Using soft-highlighted examples, the researchers trained a kNN algorithm to encode increasingly complex boundary lines and divided the diagram into far more classes than data points. Each of the colored areas in the plots represents a different class, while the pie charts next to each plot show the distribution of soft labels for each data point.
ILIA SUCHOLUTSKY ET AL.
Of course, these theoretical investigations have some limitations. While the idea of LO-Shot learning should be carried over to more complex algorithms, the task of developing the soft-lettered examples becomes much more difficult. The kNN algorithm is interpretable and visual, and allows humans to design the labels. Neural networks are complicated and impenetrable, which means that it may not be. The data distillation that is used to design soft neural network examples also has a major drawback: you have to start with a huge data set to shrink it down to something more efficient.

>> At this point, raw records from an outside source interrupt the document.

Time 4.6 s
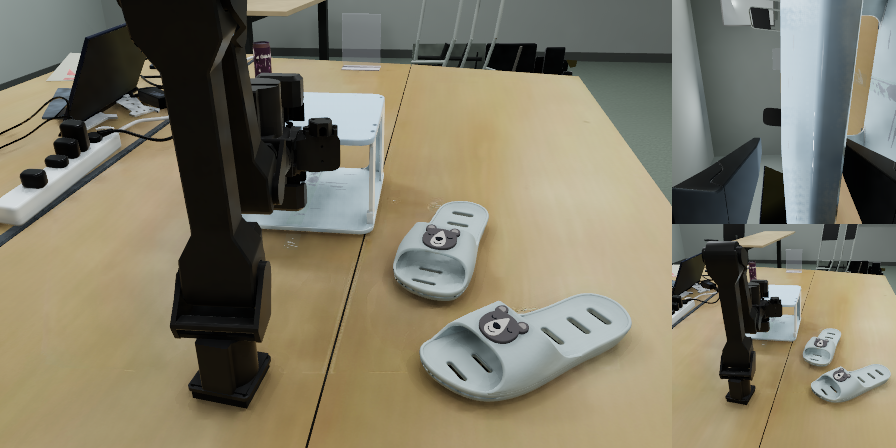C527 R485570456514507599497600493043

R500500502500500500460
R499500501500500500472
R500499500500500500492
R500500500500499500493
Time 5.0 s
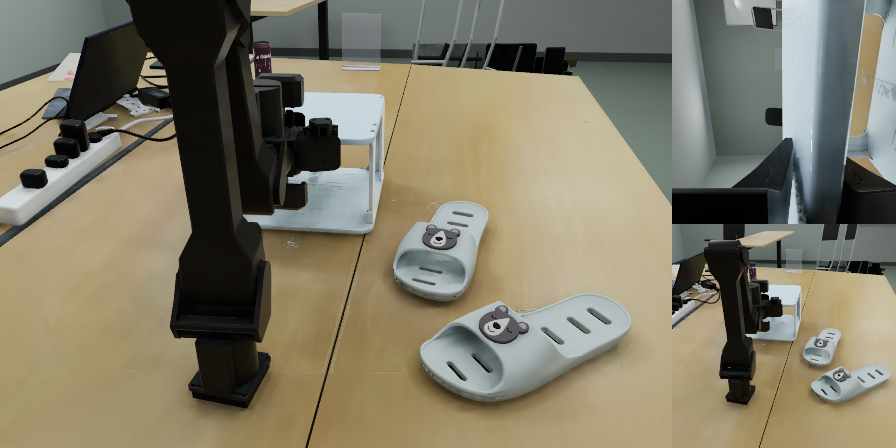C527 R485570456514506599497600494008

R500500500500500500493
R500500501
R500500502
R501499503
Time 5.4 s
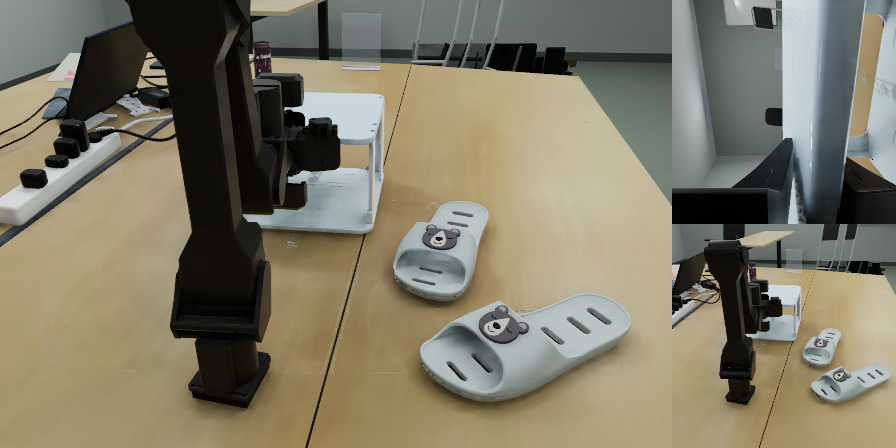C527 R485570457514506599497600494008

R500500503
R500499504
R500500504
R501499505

Sucholutsky says he's currently working on other ways to construct these tiny synthetic datasets – whether that means designing them by hand or using a different algorithm. Despite these additional research challenges, however, the paper provides the theoretical foundations for LO shot learning. "The conclusion depends on what kind of data sets you have. You can probably make massive gains in efficiency," he says.
This is what interests Tongzhou Wang most, an MIT graduate student who led the earlier research on data distillation. "The paper builds on a really novel and important goal: learning powerful models from small amounts of data," he says of Sucholutsky's contribution.
Ryan Khurana, a researcher at the AI Ethics Institute in Montreal, confirms this feeling: "Most importantly, less than a single study would radically reduce the data requirements for creating a working model." This could make AI more accessible to companies and industries that have previously been hampered by the data requirements of the field. This could also improve data protection as less information would have to be extracted from individuals in order to train useful models.
Sucholutsky insists that the research is early on, but he's excited. Every time he presents his work to other researchers, their first reaction is that the idea is impossible, he says. When they suddenly realize that this is not the case, a whole new world opens up.